Back to opinions
Rule 23 Civil Business Law 2nd District

Harris N.A. v. Chicago Title Land Trust Company

Court IL Appellate, 2nd District
Filed Tuesday, June 2, 2026
Citation 2026 IL App (2d) 250303

Key Takeaways

  • 1 Expert testimony relying on an unreliable appraisal cannot establish proximate cause in a breach of fiduciary duty claim.
  • 2 Consolidated cases lose individual identity, making interlocutory orders reviewable only after final resolution of all consolidated matters.
  • 3 Relevant for business litigators handling derivative actions, fiduciary duty claims, or appellate jurisdiction questions in consolidated proceedings.

Summary

William Graft, Sr. and his brother Michael Graft, Jr. were co-owners of two real estate development entities that undertook the Tallgrass residential development in Barrington, Illinois. After Harris Bank filed a foreclosure action in 2009 on over $13.5 million in outstanding debt, William filed a cross-complaint alleging Michael breached fiduciary duties by concealing a loan default, entering a secret consent-foreclosure agreement with Harris Bank, and selling a lot below the agreed price. Following a bench trial, the trial court found Michael had breached his fiduciary duties but that those breaches did not proximately cause the entities' injuries. William appealed both that ruling and a 2019 Cook County order denying him leave to file a third amended complaint.

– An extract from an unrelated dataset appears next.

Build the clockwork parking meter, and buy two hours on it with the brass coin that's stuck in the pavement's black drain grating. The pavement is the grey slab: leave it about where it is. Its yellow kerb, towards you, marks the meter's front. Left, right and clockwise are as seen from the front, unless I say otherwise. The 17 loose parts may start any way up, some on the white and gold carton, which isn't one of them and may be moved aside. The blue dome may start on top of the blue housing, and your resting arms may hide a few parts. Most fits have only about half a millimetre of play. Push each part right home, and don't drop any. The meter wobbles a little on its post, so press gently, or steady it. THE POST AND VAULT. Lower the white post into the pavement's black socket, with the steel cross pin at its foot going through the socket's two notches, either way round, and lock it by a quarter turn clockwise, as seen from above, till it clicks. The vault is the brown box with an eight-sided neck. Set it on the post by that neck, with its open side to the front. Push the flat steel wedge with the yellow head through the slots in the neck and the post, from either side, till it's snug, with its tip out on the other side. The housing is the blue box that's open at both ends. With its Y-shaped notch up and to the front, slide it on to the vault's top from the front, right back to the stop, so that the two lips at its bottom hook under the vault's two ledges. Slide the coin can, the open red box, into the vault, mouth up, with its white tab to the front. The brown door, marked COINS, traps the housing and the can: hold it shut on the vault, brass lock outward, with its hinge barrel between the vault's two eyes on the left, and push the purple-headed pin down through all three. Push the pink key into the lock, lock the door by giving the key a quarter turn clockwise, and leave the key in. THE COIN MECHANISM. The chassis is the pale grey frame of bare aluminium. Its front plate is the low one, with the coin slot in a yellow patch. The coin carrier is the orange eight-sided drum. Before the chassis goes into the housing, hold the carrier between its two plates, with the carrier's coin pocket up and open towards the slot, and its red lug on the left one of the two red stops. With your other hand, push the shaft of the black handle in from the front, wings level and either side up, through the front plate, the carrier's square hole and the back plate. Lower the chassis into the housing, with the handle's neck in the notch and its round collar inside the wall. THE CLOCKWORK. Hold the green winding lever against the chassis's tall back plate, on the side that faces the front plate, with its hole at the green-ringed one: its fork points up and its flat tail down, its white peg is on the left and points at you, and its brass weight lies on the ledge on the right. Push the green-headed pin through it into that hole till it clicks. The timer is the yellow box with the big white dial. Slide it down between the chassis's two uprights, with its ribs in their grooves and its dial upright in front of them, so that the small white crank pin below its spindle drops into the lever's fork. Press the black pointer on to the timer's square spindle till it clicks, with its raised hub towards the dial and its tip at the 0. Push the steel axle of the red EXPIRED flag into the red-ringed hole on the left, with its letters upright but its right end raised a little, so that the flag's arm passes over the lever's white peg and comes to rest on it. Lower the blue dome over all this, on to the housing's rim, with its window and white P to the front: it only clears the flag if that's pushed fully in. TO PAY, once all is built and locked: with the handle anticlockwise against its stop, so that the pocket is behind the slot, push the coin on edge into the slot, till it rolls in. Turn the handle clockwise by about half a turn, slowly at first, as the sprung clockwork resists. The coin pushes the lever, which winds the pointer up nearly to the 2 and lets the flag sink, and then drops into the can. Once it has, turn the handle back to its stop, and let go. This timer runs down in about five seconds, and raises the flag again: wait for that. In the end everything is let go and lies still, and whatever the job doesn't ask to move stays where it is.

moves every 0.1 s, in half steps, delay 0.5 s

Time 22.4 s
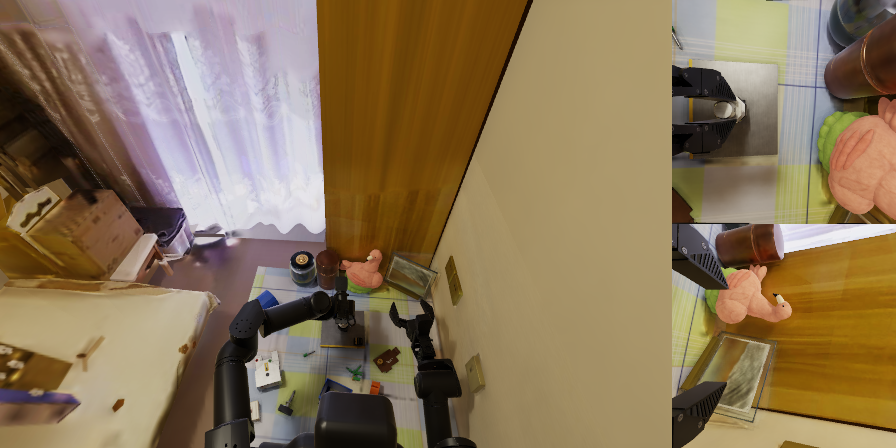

The appellate court affirmed on all three issues. On proximate cause, the court held that the trial court's finding was not against the manifest weight of the evidence because William's expert testimony on bridge loan availability depended entirely on an appraisal the trial court found unreliable — one that adopted 2006 peak-market valuations, used no comparable Lake County sales, ignored litigation effects, and assumed an ahistorical lot-sales rate. On jurisdiction, the court held that consolidation of the separate actions into a single suit caused each case to lose its individual identity, making the 2019 order reviewable upon final resolution in 2025. On the motion to amend, the court found William forfeited his arguments by failing to adequately brief the Loyola factors under Rule 341(h)(7).

This decision is significant for business litigators because it underscores that expert testimony in fiduciary duty cases must rest on independently reliable foundations, and that inadequate appellate briefing on multi-factor tests will result in forfeiture regardless of the underlying merits.

Key Holdings

1. A trial court's finding that breaches of fiduciary duty did not proximately cause the plaintiff's injuries is not against the manifest weight of the evidence where the expert testimony supporting causation relies entirely on an appraisal the trial court found unreliable on multiple independent grounds.

2. When separate actions are consolidated into a single suit, each case loses its individual identity, and interlocutory orders entered in those cases are not separately appealable until all issues in the consolidated proceeding are finally resolved — no Rule 304(a) finding is required for the earlier orders to become reviewable at that time.

3. A party forfeits appellate review of a trial court's denial of leave to amend under the Loyola factors when the appellate brief fails to identify specific defects in the existing pleading, offers no explanation for a lengthy delay in filing, and presents unintelligible argument on one or more of the required factors, in violation of Illinois Supreme Court Rule 341(h)(7).